A unique window into regulation of the lung vasculature
What are the clinical features of pulmonary hypertension?
27% reported fatigue
15% reported fainting or light headedness
22% reported chest pain
86% reported shortness of breath
13% reported palpitations
21% reported edema (swelling)
What accounts for 3% of all pulmonary hypertension?
Pulmonary arterial hypertension
Estimated prevalence: 10 – 50 cases per million
What is pulmonary hypertension?
Pulmonary hypertension = high blood pressure in the lungs
What is Pulmonary arterial hypertension ?

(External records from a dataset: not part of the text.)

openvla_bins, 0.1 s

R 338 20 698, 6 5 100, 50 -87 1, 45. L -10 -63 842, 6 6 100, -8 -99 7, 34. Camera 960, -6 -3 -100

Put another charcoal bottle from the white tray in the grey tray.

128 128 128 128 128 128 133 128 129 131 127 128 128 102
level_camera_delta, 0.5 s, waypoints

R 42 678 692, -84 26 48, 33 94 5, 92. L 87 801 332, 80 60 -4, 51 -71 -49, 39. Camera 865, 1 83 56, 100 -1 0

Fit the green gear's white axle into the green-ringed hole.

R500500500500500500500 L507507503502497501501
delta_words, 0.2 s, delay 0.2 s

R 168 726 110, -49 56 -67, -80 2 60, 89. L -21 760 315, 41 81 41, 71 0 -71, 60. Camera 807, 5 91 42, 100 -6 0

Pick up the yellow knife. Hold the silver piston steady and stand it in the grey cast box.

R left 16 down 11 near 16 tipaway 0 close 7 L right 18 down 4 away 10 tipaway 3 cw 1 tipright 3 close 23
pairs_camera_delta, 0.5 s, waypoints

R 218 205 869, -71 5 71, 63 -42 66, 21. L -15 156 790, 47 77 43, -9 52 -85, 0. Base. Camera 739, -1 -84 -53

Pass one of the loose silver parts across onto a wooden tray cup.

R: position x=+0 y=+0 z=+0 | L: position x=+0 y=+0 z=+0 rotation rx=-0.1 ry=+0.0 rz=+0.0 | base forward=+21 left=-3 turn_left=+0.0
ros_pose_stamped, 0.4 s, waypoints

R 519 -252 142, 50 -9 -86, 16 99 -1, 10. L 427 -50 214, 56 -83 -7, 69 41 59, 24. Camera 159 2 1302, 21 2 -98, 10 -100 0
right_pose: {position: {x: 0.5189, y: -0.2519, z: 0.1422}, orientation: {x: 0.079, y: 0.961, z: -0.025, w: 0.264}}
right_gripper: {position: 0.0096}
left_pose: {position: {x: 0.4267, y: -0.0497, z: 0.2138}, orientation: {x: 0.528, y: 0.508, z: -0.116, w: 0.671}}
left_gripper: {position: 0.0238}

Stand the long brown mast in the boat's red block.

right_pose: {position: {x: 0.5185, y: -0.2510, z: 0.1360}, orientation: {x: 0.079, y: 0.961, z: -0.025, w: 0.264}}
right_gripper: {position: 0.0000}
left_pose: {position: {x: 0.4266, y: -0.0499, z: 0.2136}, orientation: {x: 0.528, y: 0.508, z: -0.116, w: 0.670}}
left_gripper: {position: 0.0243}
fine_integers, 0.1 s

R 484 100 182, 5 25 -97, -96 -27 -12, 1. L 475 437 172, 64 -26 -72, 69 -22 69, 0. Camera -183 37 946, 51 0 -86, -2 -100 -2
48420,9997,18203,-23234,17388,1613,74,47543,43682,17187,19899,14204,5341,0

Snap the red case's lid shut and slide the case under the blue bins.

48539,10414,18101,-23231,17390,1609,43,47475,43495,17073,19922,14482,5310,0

Chronic disease caused when the arteries in the lungs become narrowed, thickened or stiff, impeding blood flow from the heart
What are the stages of Pulmonary arterial hypertension?
Progressive and chronic occlusion of pulmonary arterioles
Forces the right ventricle to work harder to pump blood into the lungs
Right ventricular hypertrophy progresses to RV dilation and eventually right heart failure
What is Pulmonary arterial hypertension diagnosed by?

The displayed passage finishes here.